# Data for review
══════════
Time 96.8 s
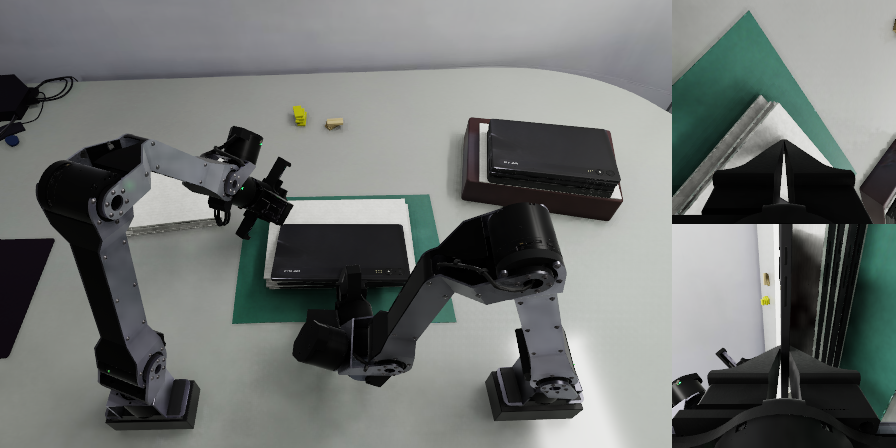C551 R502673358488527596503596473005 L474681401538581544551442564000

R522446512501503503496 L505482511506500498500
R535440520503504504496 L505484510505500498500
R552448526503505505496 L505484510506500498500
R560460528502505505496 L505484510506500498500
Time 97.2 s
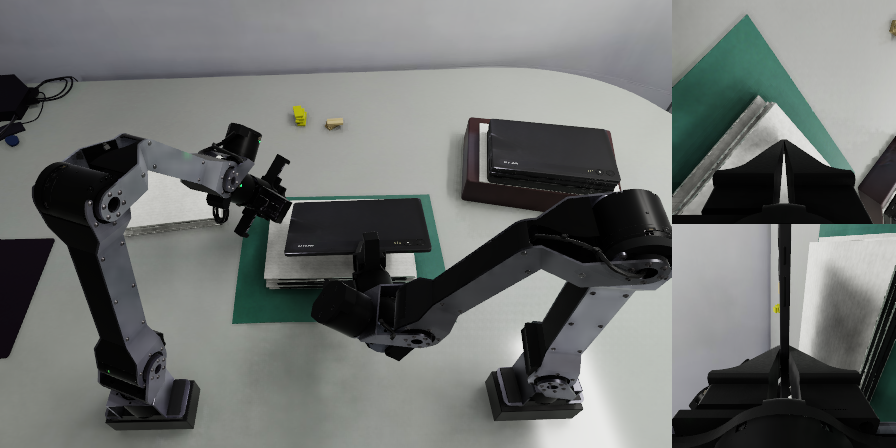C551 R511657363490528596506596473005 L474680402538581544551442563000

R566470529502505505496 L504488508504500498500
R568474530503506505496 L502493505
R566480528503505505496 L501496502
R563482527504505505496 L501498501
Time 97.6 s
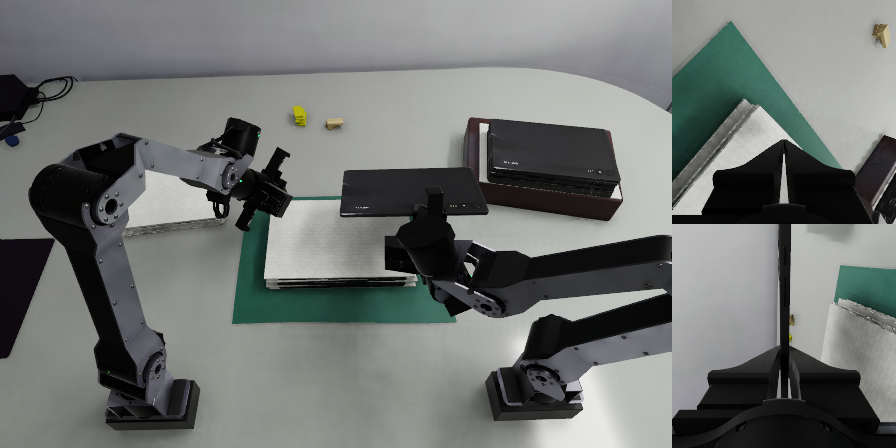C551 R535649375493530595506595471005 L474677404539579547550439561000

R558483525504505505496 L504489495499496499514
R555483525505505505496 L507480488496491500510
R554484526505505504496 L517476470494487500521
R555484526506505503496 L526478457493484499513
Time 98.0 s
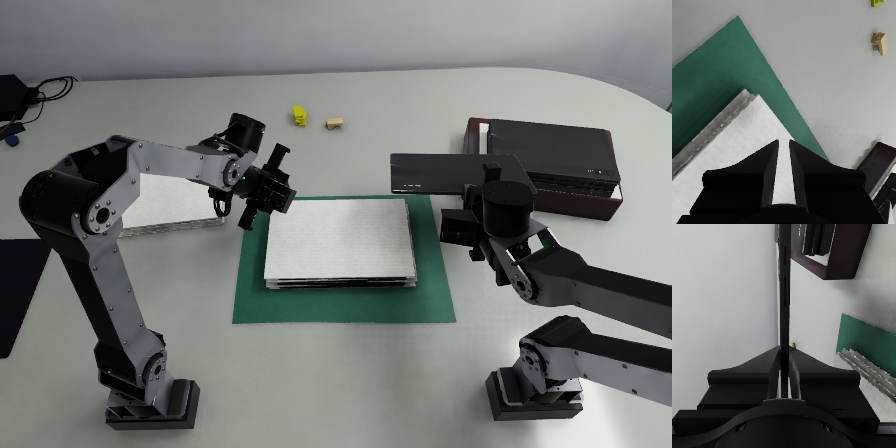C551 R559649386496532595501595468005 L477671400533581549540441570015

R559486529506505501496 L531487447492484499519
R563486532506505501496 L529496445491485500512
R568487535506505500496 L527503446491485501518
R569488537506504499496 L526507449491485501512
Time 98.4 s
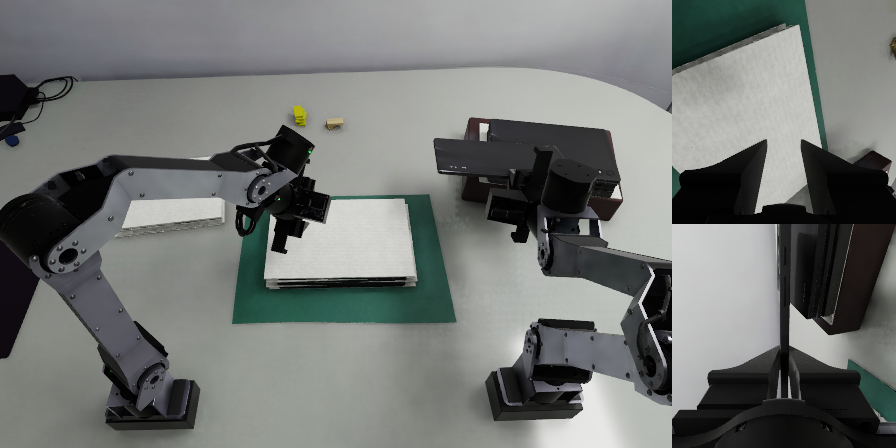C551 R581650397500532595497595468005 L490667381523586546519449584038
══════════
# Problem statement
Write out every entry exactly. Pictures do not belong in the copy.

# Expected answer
Time 96.8 s
C551 R502673358488527596503596473005 L474681401538581544551442564000

R522446512501503503496 L505482511506500498500
R535440520503504504496 L505484510505500498500
R552448526503505505496 L505484510506500498500
R560460528502505505496 L505484510506500498500
Time 97.2 s
C551 R511657363490528596506596473005 L474680402538581544551442563000

R566470529502505505496 L504488508504500498500
R568474530503506505496 L502493505
R566480528503505505496 L501496502
R563482527504505505496 L501498501
Time 97.6 s
C551 R535649375493530595506595471005 L474677404539579547550439561000

R558483525504505505496 L504489495499496499514
R555483525505505505496 L507480488496491500510
R554484526505505504496 L517476470494487500521
R555484526506505503496 L526478457493484499513
Time 98.0 s
C551 R559649386496532595501595468005 L477671400533581549540441570015

R559486529506505501496 L531487447492484499519
R563486532506505501496 L529496445491485500512
R568487535506505500496 L527503446491485501518
R569488537506504499496 L526507449491485501512
Time 98.4 s
C551 R581650397500532595497595468005 L490667381523586546519449584038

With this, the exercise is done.